Mais l’ennemi était resté dans la place ; il commençait d’y faire des ravages inquiétants. La phtisie se déclara. Aristide, incapable désormais de se livrer à l’étude, dut garder l’infirmerie.

Que faire, pendant ces longues heures de loisir ? Dessiner des églises, des vases sacrés, des ornements sacerdotaux, faire de sa chambre une petite chapelle, tels furent ses passe-temps, entre les crises du mal. Un jour, une idée nouvelle s’empara de son esprit […] qui dénote la beauté de ses sentiments. Dans dix ans, pensait-il, je serai prêtre… pourquoi ne pas profiter de ces loisirs forcés, pour me faire un ornement, l’ornement de ma première messe ?…

Immédiatement, l’enfant se met à l’œuvre : il emploie toute son éloquence à gagner à son projet la religieuse chargée de le soigner.
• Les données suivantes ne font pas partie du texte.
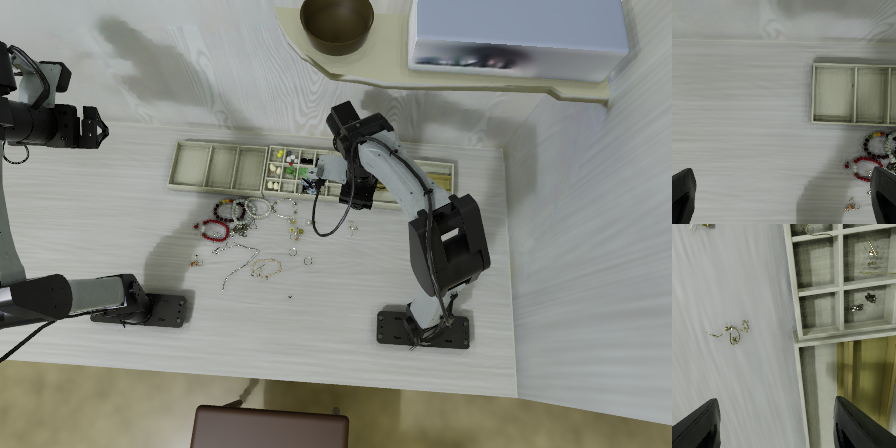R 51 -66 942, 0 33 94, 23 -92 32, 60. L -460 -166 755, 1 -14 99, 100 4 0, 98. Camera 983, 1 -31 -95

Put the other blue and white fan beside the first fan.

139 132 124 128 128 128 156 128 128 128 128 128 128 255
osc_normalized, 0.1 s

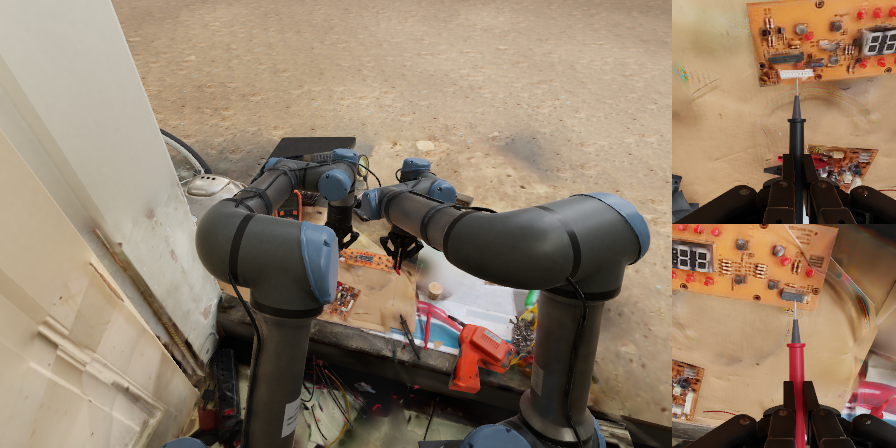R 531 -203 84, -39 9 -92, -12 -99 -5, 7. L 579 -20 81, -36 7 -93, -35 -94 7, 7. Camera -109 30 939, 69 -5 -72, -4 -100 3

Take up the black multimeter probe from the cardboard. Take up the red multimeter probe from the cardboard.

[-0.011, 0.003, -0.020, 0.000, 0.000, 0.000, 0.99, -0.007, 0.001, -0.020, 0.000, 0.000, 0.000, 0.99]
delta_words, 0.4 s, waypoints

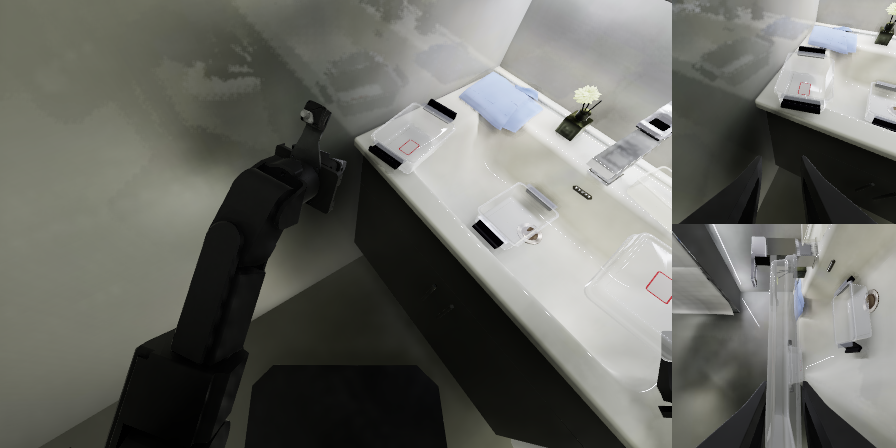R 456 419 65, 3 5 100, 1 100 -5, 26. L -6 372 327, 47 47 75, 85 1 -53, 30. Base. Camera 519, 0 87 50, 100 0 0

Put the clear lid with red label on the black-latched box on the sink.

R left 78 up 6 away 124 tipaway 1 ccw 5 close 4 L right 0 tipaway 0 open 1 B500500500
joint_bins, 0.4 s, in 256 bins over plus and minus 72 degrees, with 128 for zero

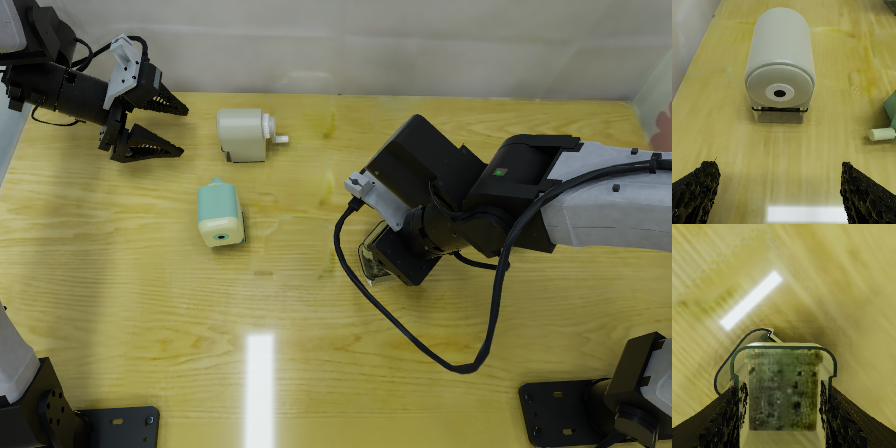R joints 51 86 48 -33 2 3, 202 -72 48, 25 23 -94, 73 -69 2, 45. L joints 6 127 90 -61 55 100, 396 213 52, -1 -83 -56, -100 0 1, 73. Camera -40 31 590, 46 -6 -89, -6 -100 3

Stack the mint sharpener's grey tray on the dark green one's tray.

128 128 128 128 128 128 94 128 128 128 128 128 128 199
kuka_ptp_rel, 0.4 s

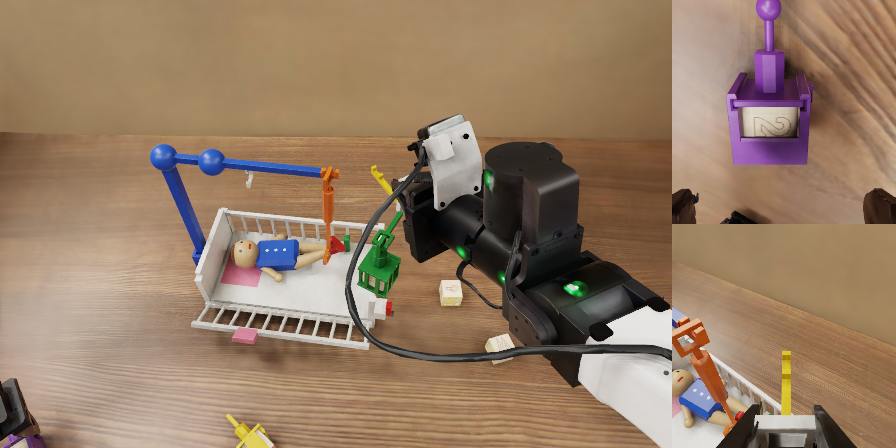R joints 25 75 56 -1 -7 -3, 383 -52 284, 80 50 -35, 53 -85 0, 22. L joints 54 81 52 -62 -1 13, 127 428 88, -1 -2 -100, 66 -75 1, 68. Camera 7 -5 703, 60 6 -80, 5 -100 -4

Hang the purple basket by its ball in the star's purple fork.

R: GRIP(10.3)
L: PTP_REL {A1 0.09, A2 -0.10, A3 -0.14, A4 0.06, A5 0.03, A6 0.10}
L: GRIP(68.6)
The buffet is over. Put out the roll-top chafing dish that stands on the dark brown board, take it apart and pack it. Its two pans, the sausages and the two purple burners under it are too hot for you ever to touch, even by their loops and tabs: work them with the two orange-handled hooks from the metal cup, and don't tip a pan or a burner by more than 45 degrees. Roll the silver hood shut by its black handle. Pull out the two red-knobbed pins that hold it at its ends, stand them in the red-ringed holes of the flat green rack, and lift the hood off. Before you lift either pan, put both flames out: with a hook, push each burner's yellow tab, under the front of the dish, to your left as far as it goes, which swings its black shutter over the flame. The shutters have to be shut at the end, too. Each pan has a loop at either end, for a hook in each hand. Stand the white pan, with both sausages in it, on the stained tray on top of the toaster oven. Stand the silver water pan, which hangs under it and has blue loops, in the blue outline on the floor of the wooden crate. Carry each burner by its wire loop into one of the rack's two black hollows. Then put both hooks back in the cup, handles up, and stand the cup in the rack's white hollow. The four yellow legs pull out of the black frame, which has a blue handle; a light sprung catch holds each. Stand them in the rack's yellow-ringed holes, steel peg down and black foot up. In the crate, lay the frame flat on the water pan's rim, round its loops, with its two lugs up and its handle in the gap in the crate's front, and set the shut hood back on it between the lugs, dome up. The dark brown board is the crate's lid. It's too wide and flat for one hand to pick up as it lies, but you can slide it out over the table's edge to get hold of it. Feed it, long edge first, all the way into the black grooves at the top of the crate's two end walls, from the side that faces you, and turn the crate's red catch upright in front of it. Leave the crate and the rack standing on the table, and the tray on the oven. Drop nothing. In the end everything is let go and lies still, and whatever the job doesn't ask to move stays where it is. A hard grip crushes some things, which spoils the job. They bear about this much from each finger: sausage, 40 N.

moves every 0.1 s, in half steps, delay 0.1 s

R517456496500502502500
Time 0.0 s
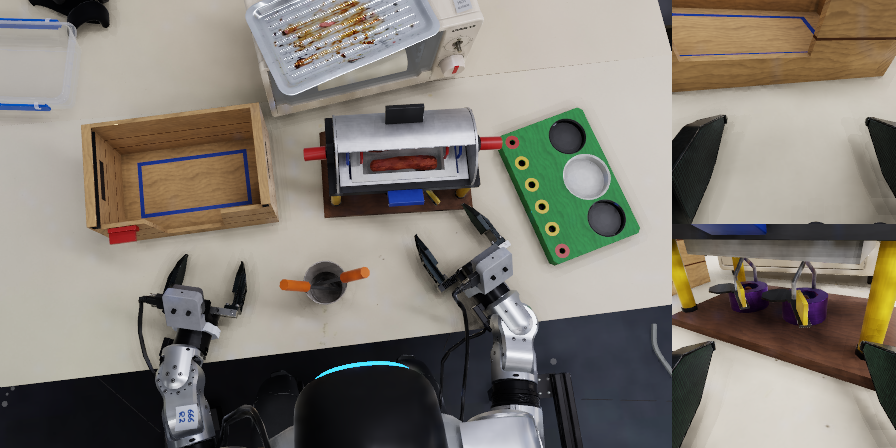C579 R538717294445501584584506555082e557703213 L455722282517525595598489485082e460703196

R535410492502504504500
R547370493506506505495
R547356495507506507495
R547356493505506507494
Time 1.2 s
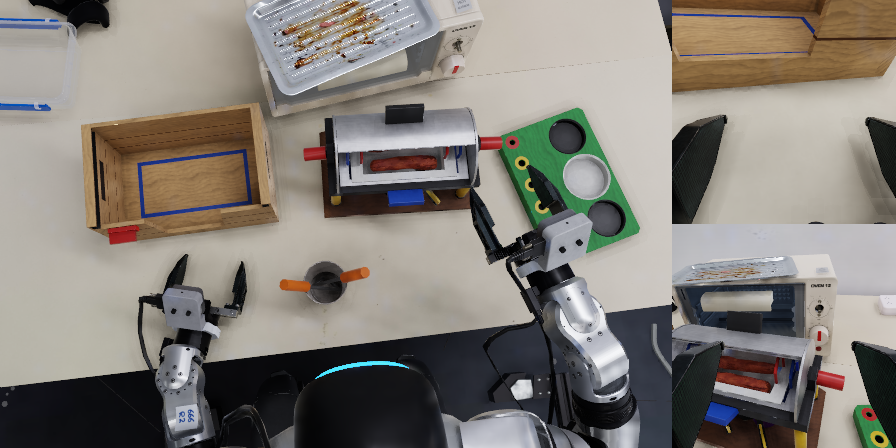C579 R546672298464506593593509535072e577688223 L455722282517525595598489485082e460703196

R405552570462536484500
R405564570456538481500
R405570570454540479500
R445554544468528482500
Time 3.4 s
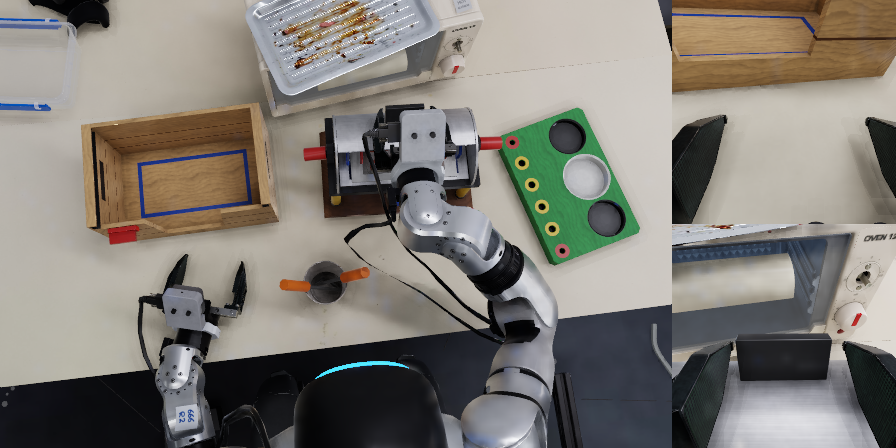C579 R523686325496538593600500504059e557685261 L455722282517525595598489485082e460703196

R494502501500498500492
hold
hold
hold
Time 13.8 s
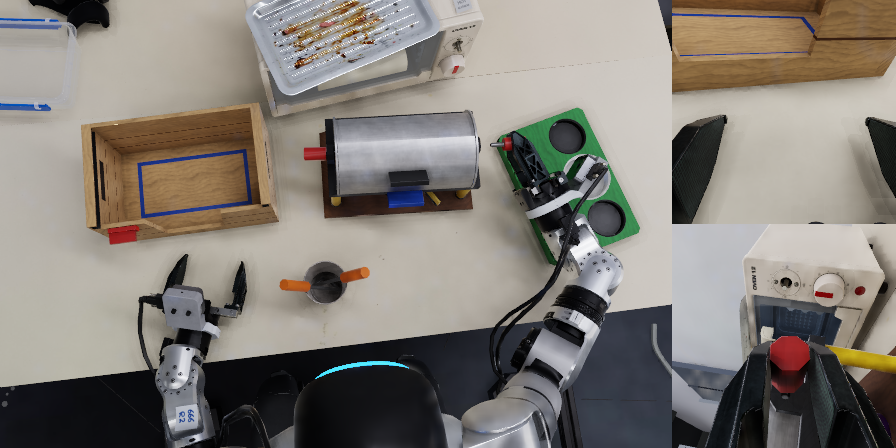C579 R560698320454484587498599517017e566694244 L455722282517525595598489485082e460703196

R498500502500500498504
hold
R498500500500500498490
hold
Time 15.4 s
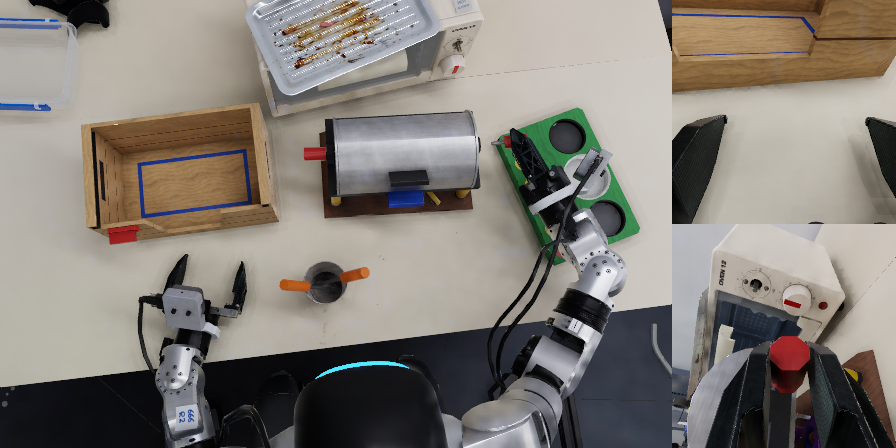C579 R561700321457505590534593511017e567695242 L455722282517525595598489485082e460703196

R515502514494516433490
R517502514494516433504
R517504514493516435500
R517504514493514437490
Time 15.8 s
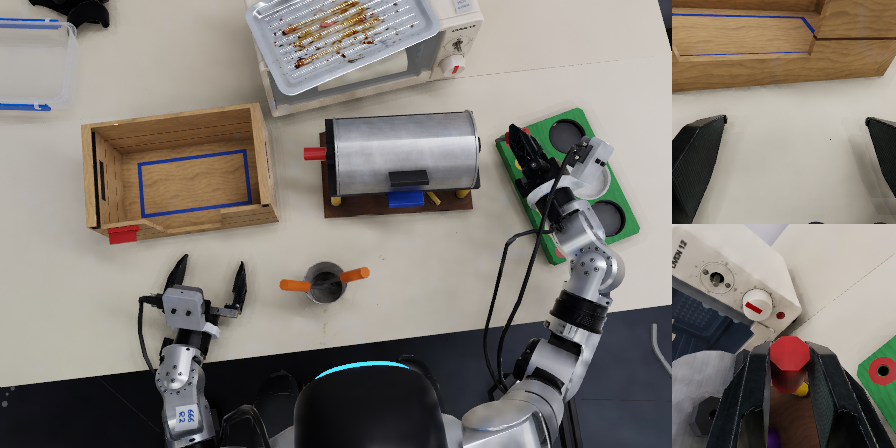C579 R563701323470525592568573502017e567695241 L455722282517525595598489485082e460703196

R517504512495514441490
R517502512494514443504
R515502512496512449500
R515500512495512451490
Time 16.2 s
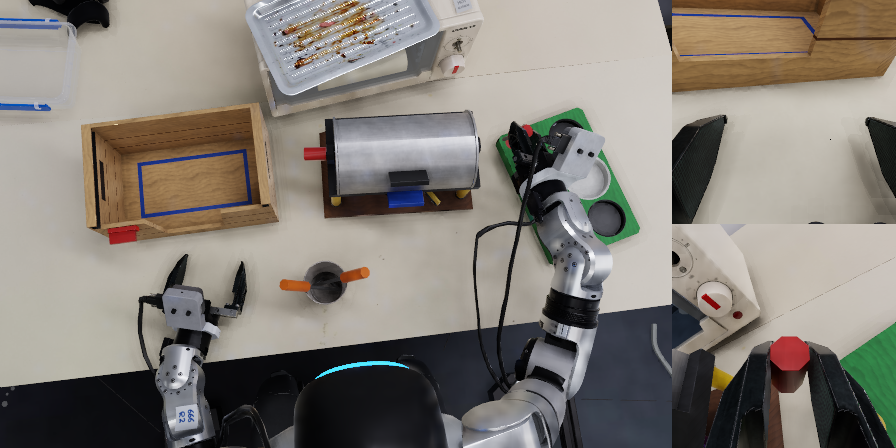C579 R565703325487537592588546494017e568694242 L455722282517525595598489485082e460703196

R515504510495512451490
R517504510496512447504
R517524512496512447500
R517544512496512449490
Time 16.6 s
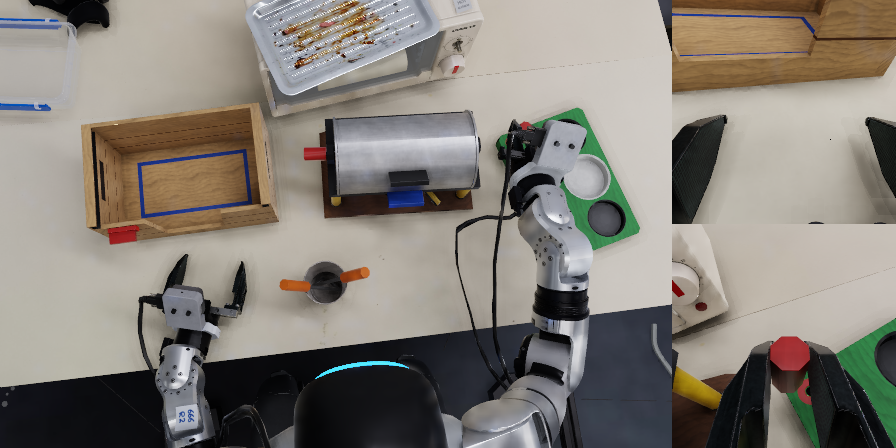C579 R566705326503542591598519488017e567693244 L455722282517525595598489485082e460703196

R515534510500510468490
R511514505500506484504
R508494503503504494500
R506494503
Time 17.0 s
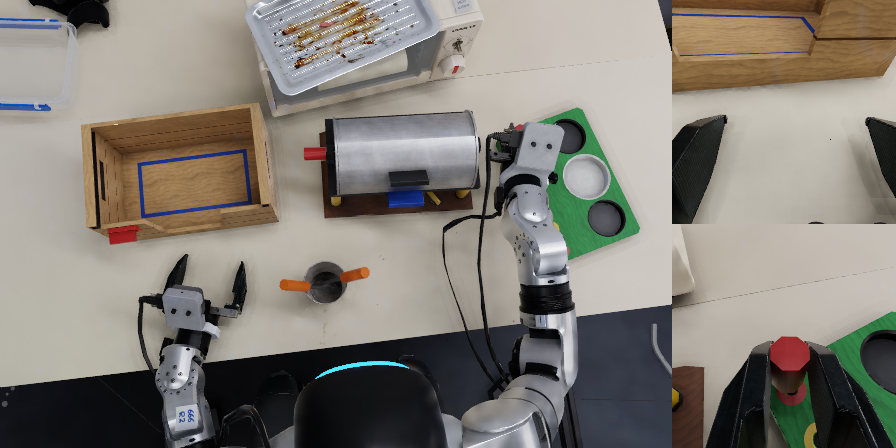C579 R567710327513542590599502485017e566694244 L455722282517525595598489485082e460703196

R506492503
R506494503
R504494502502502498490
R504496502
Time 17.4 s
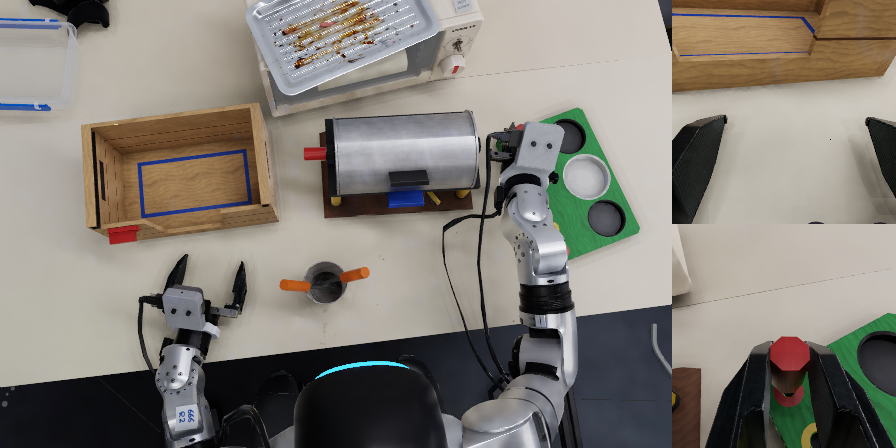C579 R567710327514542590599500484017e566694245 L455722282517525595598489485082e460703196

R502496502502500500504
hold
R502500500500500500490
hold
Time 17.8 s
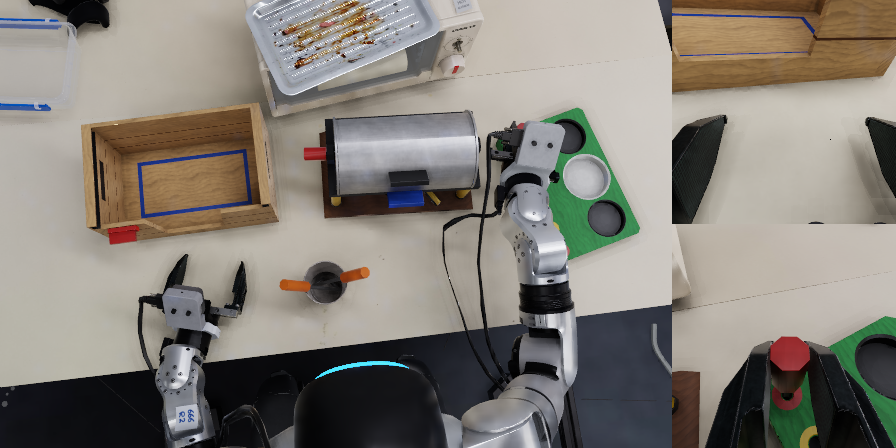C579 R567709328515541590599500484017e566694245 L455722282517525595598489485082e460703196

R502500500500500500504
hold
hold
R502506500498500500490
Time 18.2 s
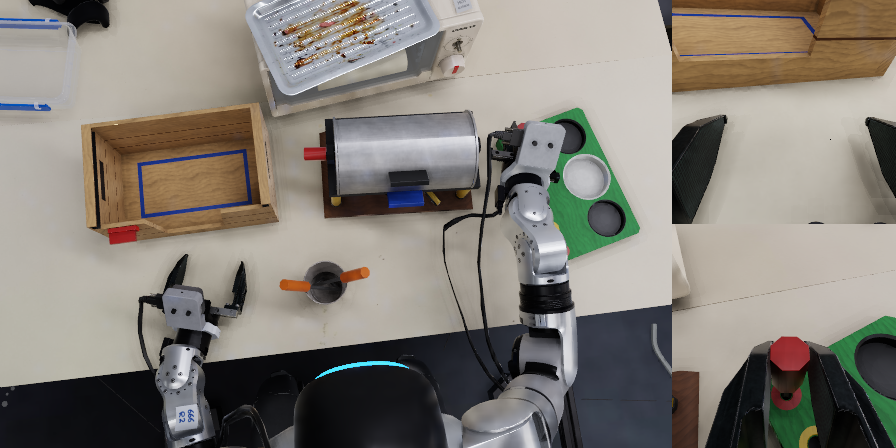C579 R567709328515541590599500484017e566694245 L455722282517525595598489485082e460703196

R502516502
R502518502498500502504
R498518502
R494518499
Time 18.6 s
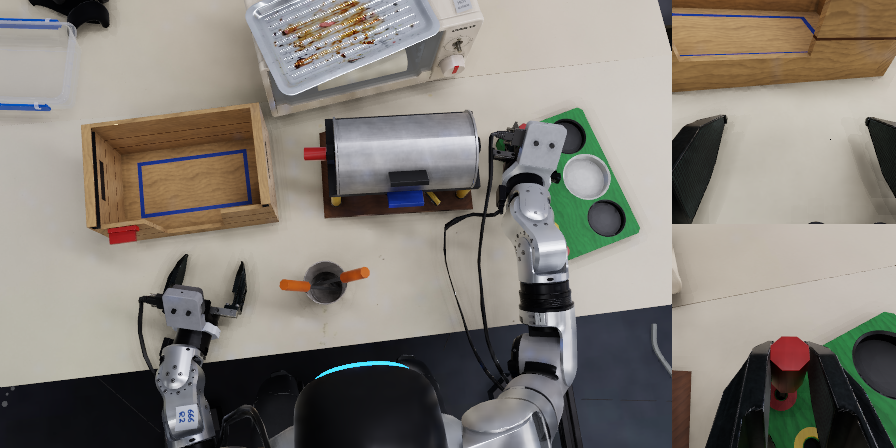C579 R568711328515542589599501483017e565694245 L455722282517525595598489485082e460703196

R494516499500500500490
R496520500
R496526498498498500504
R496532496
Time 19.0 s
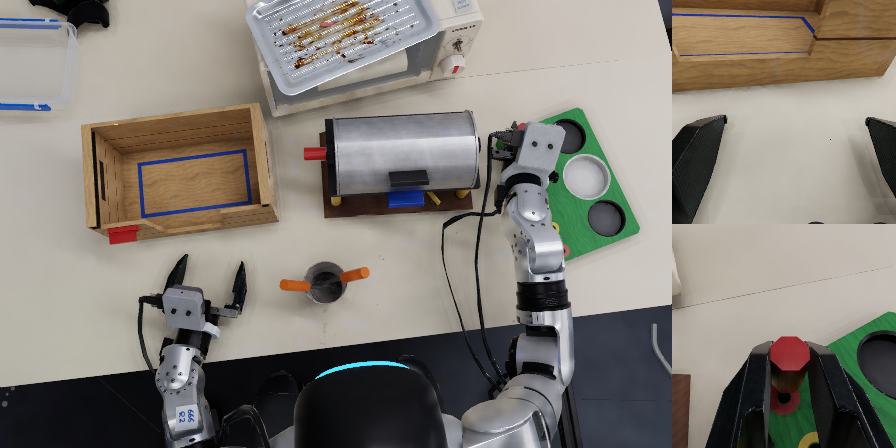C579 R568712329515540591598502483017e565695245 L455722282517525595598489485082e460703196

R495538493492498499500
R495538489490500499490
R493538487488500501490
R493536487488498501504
Il lui demande de lui apprendre à tapisser et de lui fournir les objets nécessaires à son travail. Et le voilà, pour préparer sa première messe, passant de longues heures, de longs jours, sur le métier, entremêlant avec art les laines de diverses couleurs, emplissant sa trame avec ardeur, pendant que la trame de sa vie, hélas ! se dévidait si rapidement. Une étole, l’étole de sa première messe allait bientôt être terminée… Aristide fut prévenu que les anges lui en tissaient une bien plus belle au ciel. Il dut laisser la sienne inachevée pour aller recevoir la leur.

Le mal, en effet, ne tarda pas à empirer. Cela le surprenait un peu, et, dans sa naïve confiance, il chargeait sa garde malade de gronder la Sainte Vierge qui ne l’avait point exaucé. Mais il se résigna bien vite. […] Lorsque des prêtres, de ses amis, venaient le voir, il leur demandait, fût-ce par un signe, leur bénédiction. À ses condisciples, il recommandait de bien prier pour les âmes du purgatoire. Le 29 novembre, il manifesta le désir qu’on lui récitât bien distinctement, afin qu’il pût les comprendre, les prières des agonisants. Il réclama, une fois encore, l’Extrême-onction, mais il l’avait déjà reçue peu de jours auparavant. Aux bonnes Sœurs qui lui avaient fait leurs petites recommandations, pour le moment où il arriverait au ciel, il disait joyeusement : « C’est ce soir que je vais aller faire vos commissions ».
Le soir, en effet, pendant qu’à la cathédrale, dont la chambre du malade n’était séparée que par un mur, on chantait le Benedicamus Domino, « Et moi aussi, s’écria-t-il, je bénis le Seigneur ! »
Au moment où l’on entonnait l’Alma Redemptoris Mater, il expira doucement, en pleine connaissance, près de la religieuse qui le veillait. Et toute la maison crut, dès lors, qu’elle avait un protecteur de plus au ciel.

Son étole ne resta pourtant pas inachevée. Vingt ans après, une de ces religieuses dames qui veulent bien parfois visiter le vestiaire de la Sainte Vierge, exhuma, du fond d’un tiroir, un objet dont elle ne se rendit pas compte, à première vue. « Qu’est-ce que cela ? » demanda-t-elle. – On lui raconta la touchante histoire d’Aristide et de sa tapisserie. – « Mais c’est une relique, reprit-elle, il ne vous est pas permis de laisser perdre un si précieux souvenir. Confiez-moi cette étoffe ». Et bientôt l’étole revint achevée, parée, brillante de jeunesse, comme probablement l’avait rêvée son auteur. Et maintenant, enrichie des pierres de l’Église, cette étole est devenue l’instrument des grâces et des faveurs du ciel. Chaque matin, le chapelain de Notre-Dame du Pilier s’en revêt pour bénir les enfants et dire l’Évangile traditionnel sur la tête des fidèles ».